Abstract
The essay is the author’s relation from participation in the work on a multimedia production of the Rimini Protokoll theatre collective, Situation Rooms (2013), to which ‘experts in everyday life’ were invited in the roles of narrators of their own video tales. The author, convinced that the value of a work of art depends on the method it was created, describes the organization of the big-budget production and its artistic implications. As points of comparison, she then gives examples of Polish documentaries also created with the participation of their protagonists, the creators of which attempted to deal in various ways with the aporia inherent in the documentary film genre.
Keywords
documentary; collaborative film; participation; relational art
Zofia Smolarska
(1987), a graduate of Theatre Studies at the A. Zelwerowicz Theatre Academy in Warsaw. She also studied opera singing at the Frederic Chopin University of Music in Warsaw and the German Hochschule für Musik Detmold. Currently she is preparing her doctoral thesis on the work of theatre craftsmen and technicians. As a theatre critic, she collaborates with the journal Teatr. Her articles and critical essays have appeared there and in Didaskalia, Dialog, Performer, at dwutygodnik.com and in Svet a Divadlo and Rzut.
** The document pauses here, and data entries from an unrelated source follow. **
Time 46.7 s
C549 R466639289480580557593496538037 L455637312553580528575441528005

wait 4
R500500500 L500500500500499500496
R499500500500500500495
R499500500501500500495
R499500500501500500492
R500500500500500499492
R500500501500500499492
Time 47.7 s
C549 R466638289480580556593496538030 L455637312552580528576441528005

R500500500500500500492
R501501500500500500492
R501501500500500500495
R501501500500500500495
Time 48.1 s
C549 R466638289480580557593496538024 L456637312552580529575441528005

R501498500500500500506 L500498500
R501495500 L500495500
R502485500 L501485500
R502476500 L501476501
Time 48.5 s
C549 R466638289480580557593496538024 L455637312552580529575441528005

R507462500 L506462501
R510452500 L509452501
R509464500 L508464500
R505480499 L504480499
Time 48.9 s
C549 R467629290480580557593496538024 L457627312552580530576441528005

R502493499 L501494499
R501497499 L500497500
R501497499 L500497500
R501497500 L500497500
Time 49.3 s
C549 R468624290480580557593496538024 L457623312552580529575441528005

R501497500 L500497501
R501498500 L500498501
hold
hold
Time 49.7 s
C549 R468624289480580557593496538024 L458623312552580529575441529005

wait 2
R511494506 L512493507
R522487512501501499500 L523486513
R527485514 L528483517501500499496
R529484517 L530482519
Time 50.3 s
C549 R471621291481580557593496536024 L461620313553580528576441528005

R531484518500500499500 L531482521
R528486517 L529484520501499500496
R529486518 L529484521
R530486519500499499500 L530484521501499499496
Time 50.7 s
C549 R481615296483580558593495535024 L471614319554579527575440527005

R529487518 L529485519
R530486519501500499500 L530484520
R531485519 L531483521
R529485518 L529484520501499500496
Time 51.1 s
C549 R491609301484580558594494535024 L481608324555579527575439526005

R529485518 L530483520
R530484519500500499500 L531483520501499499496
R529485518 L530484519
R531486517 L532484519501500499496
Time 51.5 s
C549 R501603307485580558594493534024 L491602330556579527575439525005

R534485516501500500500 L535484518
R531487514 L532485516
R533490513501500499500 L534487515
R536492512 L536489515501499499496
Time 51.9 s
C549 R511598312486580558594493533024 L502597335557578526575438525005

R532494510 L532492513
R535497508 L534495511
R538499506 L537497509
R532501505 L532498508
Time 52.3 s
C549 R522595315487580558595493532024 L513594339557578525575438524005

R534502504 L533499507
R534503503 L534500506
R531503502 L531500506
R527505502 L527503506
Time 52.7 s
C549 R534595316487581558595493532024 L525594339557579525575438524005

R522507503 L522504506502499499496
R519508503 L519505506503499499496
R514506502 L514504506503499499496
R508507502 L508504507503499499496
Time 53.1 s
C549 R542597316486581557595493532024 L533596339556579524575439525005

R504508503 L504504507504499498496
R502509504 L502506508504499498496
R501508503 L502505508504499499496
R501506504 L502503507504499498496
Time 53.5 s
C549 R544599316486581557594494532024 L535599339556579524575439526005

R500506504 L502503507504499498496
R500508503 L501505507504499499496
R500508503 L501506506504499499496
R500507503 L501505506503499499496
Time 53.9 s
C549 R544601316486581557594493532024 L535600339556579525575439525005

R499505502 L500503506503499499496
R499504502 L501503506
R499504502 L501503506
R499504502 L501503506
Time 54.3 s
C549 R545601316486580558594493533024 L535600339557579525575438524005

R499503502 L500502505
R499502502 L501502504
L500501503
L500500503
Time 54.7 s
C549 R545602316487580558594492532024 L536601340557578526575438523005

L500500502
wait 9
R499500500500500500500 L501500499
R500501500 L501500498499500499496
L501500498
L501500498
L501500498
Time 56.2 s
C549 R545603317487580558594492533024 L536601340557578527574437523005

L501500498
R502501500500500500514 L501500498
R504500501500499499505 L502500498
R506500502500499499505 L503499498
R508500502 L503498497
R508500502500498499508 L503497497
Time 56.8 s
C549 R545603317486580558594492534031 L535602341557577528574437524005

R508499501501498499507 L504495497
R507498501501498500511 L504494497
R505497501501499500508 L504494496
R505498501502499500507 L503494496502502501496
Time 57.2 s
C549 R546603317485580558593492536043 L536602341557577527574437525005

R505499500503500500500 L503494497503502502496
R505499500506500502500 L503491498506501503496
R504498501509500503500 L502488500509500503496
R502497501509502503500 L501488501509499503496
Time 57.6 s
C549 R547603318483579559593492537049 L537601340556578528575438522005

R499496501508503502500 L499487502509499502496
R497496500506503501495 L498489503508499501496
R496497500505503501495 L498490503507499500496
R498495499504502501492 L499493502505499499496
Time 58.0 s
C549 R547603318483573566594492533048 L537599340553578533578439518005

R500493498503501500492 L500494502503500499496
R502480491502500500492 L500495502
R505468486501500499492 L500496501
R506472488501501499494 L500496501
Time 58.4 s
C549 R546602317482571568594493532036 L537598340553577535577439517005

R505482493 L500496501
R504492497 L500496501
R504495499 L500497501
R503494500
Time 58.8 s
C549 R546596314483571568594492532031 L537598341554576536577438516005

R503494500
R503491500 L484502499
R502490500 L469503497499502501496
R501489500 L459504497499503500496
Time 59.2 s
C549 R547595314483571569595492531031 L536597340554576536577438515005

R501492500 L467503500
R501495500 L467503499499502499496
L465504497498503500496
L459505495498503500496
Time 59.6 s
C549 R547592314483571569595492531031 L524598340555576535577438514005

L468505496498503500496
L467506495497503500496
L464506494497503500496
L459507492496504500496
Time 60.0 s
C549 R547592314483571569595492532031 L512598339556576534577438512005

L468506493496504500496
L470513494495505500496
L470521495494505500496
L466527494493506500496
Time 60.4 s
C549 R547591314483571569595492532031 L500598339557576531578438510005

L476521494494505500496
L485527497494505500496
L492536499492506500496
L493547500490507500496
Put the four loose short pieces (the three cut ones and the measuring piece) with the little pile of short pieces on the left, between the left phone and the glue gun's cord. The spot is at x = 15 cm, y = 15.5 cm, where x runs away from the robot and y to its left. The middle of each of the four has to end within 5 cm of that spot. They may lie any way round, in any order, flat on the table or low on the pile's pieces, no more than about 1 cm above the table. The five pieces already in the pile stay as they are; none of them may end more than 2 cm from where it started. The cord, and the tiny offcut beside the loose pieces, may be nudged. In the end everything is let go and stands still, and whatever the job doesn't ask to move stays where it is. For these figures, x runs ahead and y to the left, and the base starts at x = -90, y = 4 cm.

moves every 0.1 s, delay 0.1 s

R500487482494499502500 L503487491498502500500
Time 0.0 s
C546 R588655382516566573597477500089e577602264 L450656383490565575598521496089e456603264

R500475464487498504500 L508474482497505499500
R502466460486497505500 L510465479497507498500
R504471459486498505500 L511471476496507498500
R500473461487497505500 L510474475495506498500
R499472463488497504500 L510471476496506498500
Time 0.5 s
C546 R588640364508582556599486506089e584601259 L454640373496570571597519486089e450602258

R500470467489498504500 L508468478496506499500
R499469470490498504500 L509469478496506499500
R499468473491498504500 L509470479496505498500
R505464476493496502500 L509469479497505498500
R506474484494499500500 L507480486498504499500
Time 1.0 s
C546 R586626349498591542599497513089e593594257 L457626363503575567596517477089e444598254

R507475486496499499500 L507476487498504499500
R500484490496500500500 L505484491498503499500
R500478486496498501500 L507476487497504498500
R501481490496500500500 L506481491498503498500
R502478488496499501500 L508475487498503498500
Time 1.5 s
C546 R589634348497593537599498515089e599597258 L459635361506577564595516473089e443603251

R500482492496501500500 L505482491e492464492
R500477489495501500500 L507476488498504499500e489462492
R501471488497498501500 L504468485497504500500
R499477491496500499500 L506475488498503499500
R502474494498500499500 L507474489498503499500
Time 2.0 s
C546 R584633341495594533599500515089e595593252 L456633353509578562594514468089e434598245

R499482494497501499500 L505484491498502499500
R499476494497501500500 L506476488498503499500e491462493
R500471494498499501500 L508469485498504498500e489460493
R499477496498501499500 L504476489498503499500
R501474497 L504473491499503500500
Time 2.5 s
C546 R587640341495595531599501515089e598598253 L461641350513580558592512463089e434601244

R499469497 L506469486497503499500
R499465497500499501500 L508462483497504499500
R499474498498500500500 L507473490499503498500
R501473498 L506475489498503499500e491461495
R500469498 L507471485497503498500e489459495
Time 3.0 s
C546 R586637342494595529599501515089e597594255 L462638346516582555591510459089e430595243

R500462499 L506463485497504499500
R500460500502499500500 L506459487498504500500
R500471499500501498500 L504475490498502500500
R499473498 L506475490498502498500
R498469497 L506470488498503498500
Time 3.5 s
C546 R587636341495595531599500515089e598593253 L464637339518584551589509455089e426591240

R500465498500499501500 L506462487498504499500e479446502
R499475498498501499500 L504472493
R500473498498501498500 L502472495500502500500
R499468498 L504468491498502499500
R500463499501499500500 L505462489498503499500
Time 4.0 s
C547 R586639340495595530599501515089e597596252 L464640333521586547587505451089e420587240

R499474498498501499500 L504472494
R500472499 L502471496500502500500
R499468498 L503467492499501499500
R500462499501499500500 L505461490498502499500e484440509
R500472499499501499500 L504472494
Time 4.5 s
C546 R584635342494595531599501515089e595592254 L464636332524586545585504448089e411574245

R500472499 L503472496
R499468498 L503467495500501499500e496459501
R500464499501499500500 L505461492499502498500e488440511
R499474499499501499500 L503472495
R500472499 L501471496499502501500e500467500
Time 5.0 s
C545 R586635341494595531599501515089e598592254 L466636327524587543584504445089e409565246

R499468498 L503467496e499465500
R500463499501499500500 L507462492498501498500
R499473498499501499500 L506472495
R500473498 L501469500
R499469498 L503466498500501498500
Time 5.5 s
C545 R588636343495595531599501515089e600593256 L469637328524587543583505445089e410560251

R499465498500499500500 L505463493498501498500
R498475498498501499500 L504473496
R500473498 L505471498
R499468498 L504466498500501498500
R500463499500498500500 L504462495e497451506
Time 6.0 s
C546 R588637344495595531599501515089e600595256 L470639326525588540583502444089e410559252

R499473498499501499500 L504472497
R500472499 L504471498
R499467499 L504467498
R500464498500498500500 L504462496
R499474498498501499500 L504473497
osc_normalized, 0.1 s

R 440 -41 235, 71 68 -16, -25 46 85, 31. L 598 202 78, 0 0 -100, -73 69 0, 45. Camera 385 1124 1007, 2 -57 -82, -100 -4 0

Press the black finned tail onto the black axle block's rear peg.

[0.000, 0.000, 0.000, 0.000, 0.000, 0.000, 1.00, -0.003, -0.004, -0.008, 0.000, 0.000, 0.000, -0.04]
Her research interests include (post) documentary theatre, participatory theatre and intermedia projects as well as organizational and technical performance. Smolarska operates on the edge of theory and practice, running theatre workshops and devising social projects, public space performances and short video forms. Most recently, she worked as dramaturge for Inventory of Powerlessness directed by Edit Kaldor and presented at the Malta Festival in Poznań in 2015.